MUMmerplot evaluation

MUMmerplot provides an alignment dot-plot comparing two assemblies and was used for visually inspecting how well the de novo assembly aligns with the reference genome.

MUMmerplot was executed using the following script: 03_mummerplot_evaluation.sh, and the output can be seen in Figure 2.

Figure 2: MUMmerplot output showing the alignment between the PacBio de novo assembly and the reference genome.

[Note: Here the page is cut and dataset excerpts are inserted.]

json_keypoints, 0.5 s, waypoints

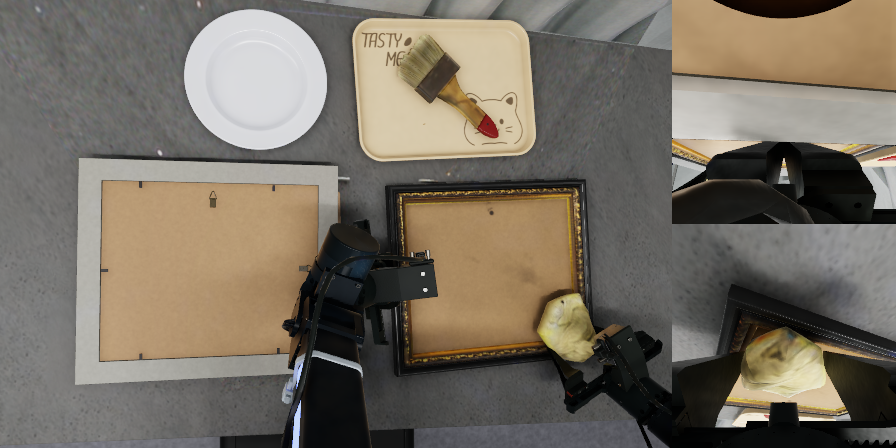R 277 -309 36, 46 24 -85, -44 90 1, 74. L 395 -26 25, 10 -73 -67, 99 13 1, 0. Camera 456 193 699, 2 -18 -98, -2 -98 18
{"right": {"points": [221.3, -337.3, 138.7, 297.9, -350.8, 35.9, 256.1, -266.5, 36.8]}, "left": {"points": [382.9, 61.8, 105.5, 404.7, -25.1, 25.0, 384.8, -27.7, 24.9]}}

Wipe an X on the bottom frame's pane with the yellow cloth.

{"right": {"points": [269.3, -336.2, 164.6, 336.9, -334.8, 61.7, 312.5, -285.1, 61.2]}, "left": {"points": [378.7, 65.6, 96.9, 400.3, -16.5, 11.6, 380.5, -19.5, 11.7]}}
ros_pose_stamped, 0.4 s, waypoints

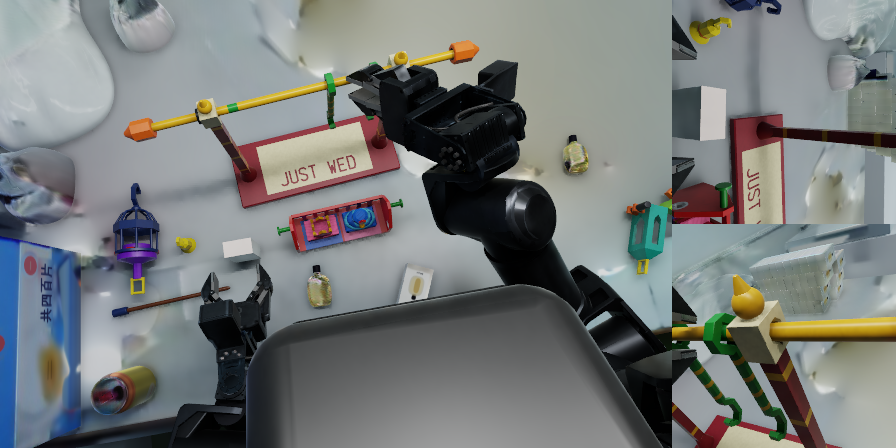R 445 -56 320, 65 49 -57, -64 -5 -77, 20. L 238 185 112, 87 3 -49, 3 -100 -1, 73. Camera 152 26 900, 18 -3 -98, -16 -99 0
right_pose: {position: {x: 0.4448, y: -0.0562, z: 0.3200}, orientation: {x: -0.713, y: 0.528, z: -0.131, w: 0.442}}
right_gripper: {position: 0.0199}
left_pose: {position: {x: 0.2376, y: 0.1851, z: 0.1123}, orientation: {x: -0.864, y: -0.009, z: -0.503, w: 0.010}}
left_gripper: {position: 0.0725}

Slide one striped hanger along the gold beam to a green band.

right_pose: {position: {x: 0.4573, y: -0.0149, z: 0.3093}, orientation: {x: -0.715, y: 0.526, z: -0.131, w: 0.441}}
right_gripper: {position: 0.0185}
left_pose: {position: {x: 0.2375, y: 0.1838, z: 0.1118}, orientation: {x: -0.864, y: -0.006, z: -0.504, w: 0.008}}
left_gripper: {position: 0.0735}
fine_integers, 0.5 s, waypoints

In Figure 2, two clear red diagonals imply that two large contigs from the PacBio assembly align well with the reference genome. The fact that both diagonals run in the same direction suggests that these sequences are in the same orientation as the reference genome. The blue dots represent small alignments, such as short fragments, small contigs, or repetitive elements.

In the upper right corner, a cluster of red lines and blue dots is present, implying that many small contigs from the assembly align to a specific region of the reference. This cluster could be due to repetitive sequences in the reference genome, or it may reflect a fragmented or poorly resolved region in the assembly.

MUMmer evaluation

The MUMmer tool dnadiff was used for comparing the PacBio assembly to the reference genome. The dnadiff tool analyzes differences and similarities between the sequences and generates a report of the conclusions.

dnadiff was executed on the working node snowy on UPPMAX using the following command in the terminal: dnadiff -p pacbio_vs_E745 /home/mane9823/Genome-Analysis/analyses/DNA_analyses/02_genome_assembly/01_pacbio/assembly_results/pacbio_assembly.contigs.fasta /home/mane9823/Genome-Analysis/data/reference_data/reference_E745.fasta

The report pacbio_vs_E745.report can be found here:

As seen in the MUMmer dnadiff report, the Canu assembly has a high coverage of the reference genome. Almost all assembled bases align with the reference, and the average identity is high (over 99.9%). A few structural differences were detected, including 2 relocations, 2 translocations, 484 indels, as well as 68 SNPs. These differences could be due to genetic variation between the samples, assembly errors, or biological factors such as mutations or plasmid variation.